Sphinx Caveats

This is a rough sketch of some things that I’ve learned about the Sphinx documentation generation system. I should probably spend some time to collect what I’ve learned in a more coherent and durable format, but this will have to do for now:

If you describe a type in parameter documentation it will automatically link to the Python documentation for that type when using the Python Domain and if you have intersphinx connected. That’s pretty cool.
Sphinx let’s you define a scope for a file in some cases. If you’re documenting command-line options to a program. (i.e. with the “program” with subsidiary “option” directives,) or if you’re documenting Python objects and callables within the context of a module, the module and program directives have a scoping effect.

Cool but it breaks the reStructuredText idiom, which only allows you to decorate and provide semantic context for specific nested blocks within the file. As in Python code, there’s no way to end a block except via white-space,¹ which produces some very confusing markup effects.

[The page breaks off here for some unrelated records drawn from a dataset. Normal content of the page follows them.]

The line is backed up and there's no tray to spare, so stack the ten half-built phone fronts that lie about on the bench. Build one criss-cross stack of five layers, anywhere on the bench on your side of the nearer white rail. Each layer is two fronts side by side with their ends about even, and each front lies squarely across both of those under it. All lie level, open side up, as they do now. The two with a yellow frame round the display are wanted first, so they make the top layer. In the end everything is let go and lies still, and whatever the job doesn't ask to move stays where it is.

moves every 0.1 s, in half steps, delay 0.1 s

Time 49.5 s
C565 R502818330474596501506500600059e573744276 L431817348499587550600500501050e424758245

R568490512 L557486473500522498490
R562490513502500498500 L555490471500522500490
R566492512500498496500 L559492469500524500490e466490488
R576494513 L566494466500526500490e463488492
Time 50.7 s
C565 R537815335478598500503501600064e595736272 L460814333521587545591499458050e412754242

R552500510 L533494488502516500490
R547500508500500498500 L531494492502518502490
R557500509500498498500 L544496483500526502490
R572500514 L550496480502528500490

The “default-domain” directive is similarly… odd.
Sphinx cannot take advantage of multiple cores to render a single project, except when building multiple outputs (i.e. PDF/LaTeX, HTML with and/or directories.) if with a weird caveat that only one builder can touch the doctree directory at once. (So you either need to put each builder on its own doctree directory, or let one build complete and then build the reset in parallel.)

For small documentation sets, under a few dozen pages/kb, this isn’t a huge problem, for larger documentation sets this can be quite frustrating.²

This limitation means that while it’s possible to write extensions to Sphinx to do additional processing of the build, in most cases, it makes more sense to build custom content and extensions that modify or generate reStructuredText or that munge the output in some way. The include directive in reStructuredText and milking the hell out of make are good places to started.
Be careful when instantiating objects in Sphinx’s conf.py file: since Sphinx stores the pickle (serialization) of conf.py and compares that stored pickle with the current file to ensure that configuration hasn’t changed (changed configuration files necessitate a full rebuild of the project.) Creating objects in this file will trigger full (and often unneeded) rebuilds.
Delightfully, Sphinx produces .po file that you can use to power translated output, using the gettext sphinx builder. Specify a different doctree directory for this output to prevent some issues with overlapping builds. This is really cool.

Sphinx is great. Even though I’m always looking at different documentation systems and practices I can’t find anything that’s better. My hope is that the more I/we talk about these issues and the closer I/we’ll get to solutions, and the better the solutions will be.

Onward and Upward!

In Python this isn’t a real problem, but reStructuredText describes a basically XML-like document, and some structures like headings are not easy to embed in rst blocks. ↩︎
reality documentation sets would need to be many hundreds of thousands of words for this to actually matter in a significant way. I’ve seen documentation take 2-3 minutes for clean a regeneration using Sphinx on very powerful hardware (SSDs, contemporary server-grade processors, etc.), and while this shouldn’t be a deal breaker for anyone, documentation that’s slow to regenerate is harder to maintain and keep up to date (e.g. difficult to test the effect of changes on output, non-trivial to update the documents regularly with small fixes.) ↩︎